"But what it means is a big puzzle," Dick added. "If Rip and his crowd are or were in the cottage, they would hardly explode anything purposely and perhaps kill a man. That man appeared to be dead—-he must be dead. Rip and Dodge are mean fellows, but they're hardly up to killing people."

"There was an explosion," remarked Tom judicially, though his voice was still husky. "Now, while I don't know everything, I believe there always has to be an explosive in order to bring about an explosion. Am I right?"

"You stand on ground that no one can dispute," nodded Dick. "But how did the explosive come to be in a building that belongs to the water company, and which is supposed not to have been occupied in some years?"

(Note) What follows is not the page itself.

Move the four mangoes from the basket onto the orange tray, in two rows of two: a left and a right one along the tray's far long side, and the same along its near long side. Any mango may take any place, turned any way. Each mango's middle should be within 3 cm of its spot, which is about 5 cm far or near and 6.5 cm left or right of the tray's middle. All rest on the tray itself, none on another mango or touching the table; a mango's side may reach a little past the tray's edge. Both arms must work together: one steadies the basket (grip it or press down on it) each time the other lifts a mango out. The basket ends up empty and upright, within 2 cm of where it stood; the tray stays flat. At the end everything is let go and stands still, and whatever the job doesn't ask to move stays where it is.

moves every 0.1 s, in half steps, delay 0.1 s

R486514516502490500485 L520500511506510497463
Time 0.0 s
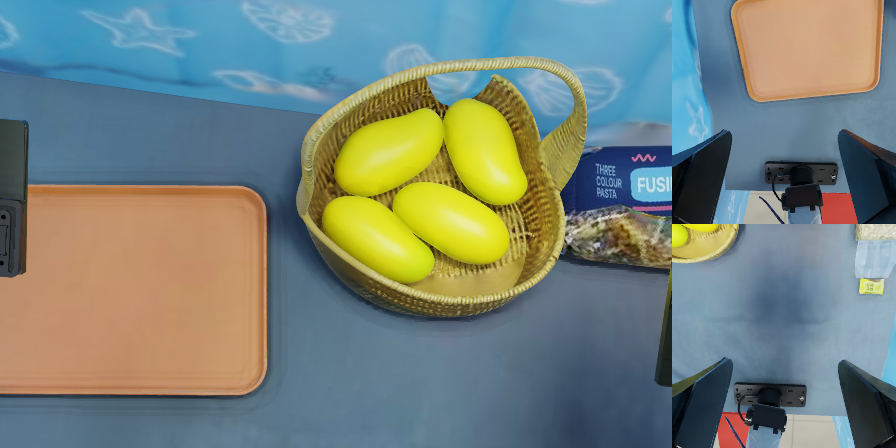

"What was the man doing in there, for that matter?" demanded Tom.

"He wasn't very well dressed," observed Harry.

"Yet he didn't look like a tramp," Dave put in.

"But the man himself, and the fact that he's hurt or dead, are our two first points to consider," spoke Dick quickly. "If he's hurt we are bound to bring him help. If he's dead, we'll have to notify—-some one."

"I'd like to go back there and have a look at him," quoth Tom, "but the biggest explosion of all may come out of that cottage at any moment now."

"Yet the facts are that another explosion hasn't come, and that the man ought to have help, as a matter of common decency," Dick urged.

"I'll run to the nearest house where people are living," suggested
Tom, pulling off his jacket and making ready for a run.